Closed bpkeene closed 10 months ago
SIMD async copies are a hidden feature that provide large performance benefits on Apple GPU. They're the advantage MPS has over open-source GEMM libraries. Until MFA, which closed the gap.
The entire design of this library is so I can pre-compile with Xcode 14.2, so you don't have to go to the trouble of getting Xcode 14. Binaries are hosted on GitHub releases, but you can also follow instructions on the README to compile it yourself.
Closing this as a duplicate issue.
metal_config in the toolchain doesn't mention HAVE_SIMDGROUP_FUTURE, seems the headers referred to here: https://github.com/dougallj/applegpu/issues/28
were removed altogether from newer versions of Xcode (using 15.0.1 / 15A507)

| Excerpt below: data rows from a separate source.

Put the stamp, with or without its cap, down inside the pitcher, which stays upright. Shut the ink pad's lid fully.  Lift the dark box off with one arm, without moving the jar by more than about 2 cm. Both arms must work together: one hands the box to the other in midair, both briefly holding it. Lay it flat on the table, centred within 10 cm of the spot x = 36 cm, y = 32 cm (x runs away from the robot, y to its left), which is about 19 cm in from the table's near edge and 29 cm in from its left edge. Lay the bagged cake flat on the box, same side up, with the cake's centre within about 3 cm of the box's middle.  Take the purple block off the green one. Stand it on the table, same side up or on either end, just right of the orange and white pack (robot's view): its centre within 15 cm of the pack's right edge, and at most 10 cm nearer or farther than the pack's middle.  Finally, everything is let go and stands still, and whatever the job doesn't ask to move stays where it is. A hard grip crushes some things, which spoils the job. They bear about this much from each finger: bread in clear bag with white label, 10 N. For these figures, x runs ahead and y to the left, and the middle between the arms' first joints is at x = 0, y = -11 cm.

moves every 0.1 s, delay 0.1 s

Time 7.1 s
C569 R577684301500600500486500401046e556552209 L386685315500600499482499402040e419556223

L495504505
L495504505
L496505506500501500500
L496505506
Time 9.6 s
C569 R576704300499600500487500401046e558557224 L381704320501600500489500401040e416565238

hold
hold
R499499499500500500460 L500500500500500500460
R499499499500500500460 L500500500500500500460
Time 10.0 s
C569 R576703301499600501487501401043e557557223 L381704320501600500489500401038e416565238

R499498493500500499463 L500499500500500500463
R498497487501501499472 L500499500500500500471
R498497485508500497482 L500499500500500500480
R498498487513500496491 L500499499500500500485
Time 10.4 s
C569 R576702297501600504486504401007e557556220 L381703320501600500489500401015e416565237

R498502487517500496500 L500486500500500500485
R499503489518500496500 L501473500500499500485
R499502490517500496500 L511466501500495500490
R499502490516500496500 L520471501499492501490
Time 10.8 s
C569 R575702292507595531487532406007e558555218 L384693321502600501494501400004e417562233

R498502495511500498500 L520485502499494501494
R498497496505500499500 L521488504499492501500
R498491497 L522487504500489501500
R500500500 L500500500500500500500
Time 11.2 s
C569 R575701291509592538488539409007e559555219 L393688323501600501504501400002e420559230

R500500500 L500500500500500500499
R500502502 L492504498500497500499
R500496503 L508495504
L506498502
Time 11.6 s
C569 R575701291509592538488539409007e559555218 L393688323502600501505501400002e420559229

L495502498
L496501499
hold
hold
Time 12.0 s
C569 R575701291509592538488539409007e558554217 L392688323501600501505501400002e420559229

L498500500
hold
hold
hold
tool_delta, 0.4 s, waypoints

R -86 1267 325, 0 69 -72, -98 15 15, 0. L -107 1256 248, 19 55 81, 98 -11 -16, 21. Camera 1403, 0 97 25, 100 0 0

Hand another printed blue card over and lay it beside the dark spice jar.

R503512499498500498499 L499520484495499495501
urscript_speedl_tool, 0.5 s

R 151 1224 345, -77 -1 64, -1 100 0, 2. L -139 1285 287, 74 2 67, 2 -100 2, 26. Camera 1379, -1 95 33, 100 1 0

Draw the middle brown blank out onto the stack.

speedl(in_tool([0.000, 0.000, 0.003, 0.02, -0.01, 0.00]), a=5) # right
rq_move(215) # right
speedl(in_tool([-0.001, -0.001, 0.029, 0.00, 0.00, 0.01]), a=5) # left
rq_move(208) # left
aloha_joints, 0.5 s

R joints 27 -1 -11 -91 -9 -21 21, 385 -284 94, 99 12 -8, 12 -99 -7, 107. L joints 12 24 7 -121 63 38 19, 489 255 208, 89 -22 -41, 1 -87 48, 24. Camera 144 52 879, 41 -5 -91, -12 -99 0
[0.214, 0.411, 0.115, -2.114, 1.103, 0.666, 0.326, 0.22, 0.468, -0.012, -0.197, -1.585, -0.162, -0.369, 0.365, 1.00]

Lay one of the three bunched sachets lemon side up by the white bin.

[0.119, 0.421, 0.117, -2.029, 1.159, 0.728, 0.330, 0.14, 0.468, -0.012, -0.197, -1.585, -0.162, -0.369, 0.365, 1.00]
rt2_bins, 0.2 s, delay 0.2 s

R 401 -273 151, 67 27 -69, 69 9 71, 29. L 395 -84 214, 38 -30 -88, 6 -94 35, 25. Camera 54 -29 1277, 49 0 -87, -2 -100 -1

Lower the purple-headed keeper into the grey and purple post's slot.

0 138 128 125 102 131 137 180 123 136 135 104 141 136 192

I was able to find matching strings from the above github issue inside of libapplegpu-nt.dylib with the 15.0.1 toolchain:
objdump --disassemble --demangle /Applications/Xcode.app/Contents/Developer/Toolchains/XcodeDefault.xctoolchain/usr/metal/macos/lib/libapplegpu-nt.dylib > /tmp/symbols.txt
127b704: 08 91 16 91 add x8, x8, #1444 ; literal pool for: "air.simdgroup_async_copy_1d" 127b708: 60 f6 04 f9 str x0, [x19, #2536] 127b70c: 68 e2 04 f9 str x8, [x19, #2496] 127b710: 28 08 00 b0 adrp x8, 261 ; 0x1380000 127b714: 08 01 17 91 add x8, x8, #1472 ; literal pool for: "air.simdgroup_async_copy_2d"
I didn't pursue this further though to see if things can still be patched up or if the functions are still usable & correct.
Is there interest / would there be positive reception to a PR using alternative read & write mechanisms in lieu of simdgroup_async?
Thanks!